According to an essay “Researching Japanese War Crimes Records” published by the United States National Archives and Records Administration (NARA) in 2006, the U.S. government protected some Japanese medical officers from punishment in exchange for data on human experimentation.

It writes “Japanese war criminals were not punished. Perhaps the most notorious was Gen. Shiro Ishii of Unit 731 who escaped postwar prosecution in exchange, apparently, for supplying the U.S. government with details of his gruesome human experiments.”

Ishii was a Japanese microbiologist and lieutenant-general of the notorious unit, a biological warfare section of the Imperial Japanese Army in charge of human experimentation.

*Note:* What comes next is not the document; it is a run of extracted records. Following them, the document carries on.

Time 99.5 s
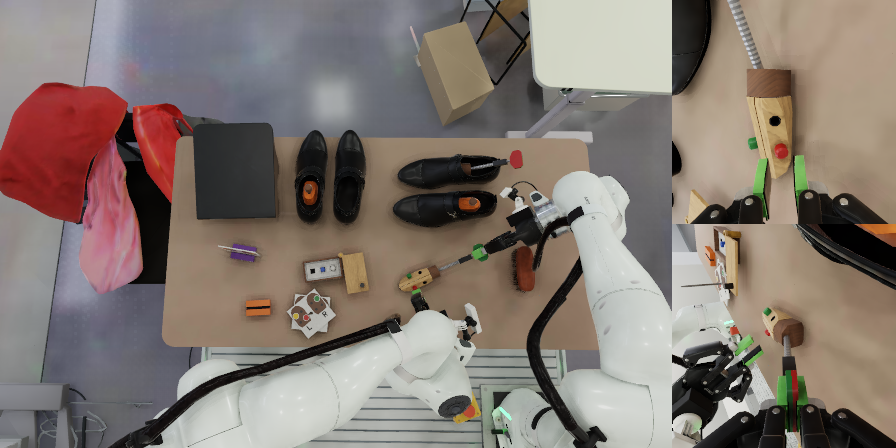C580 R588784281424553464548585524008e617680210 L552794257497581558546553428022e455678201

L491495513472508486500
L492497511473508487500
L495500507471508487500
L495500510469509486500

Records show that Ishii and other members of the unit were granted immunity from war-crime prosecution in 1946 before the Tokyo trials.

The NARA report also says convicted Class A war criminals such as Mamoru Shigemitsu, a senior diplomat and foreign minister during the war years, was able to regain his position in 1954 without being indicted under the U.S. occupation.

“The Allied Forces were less strict in punishing war criminals compared to Germany,” said Doh. “Japan took full advantage of the Cold War situation by teaming up with the U.S. It also laid the groundwork to its current claim that Japan is relieved of legal liability through the treaty and compensation made to the victims. After that the claims comes from a mere humanitarian perspective.”

Taking into account the abnormal post-war circumstances, critics say Seoul should press Tokyo to face up to its history to make a fundamental breakthrough in volatile relations by shedding new light on the post-war exceptions.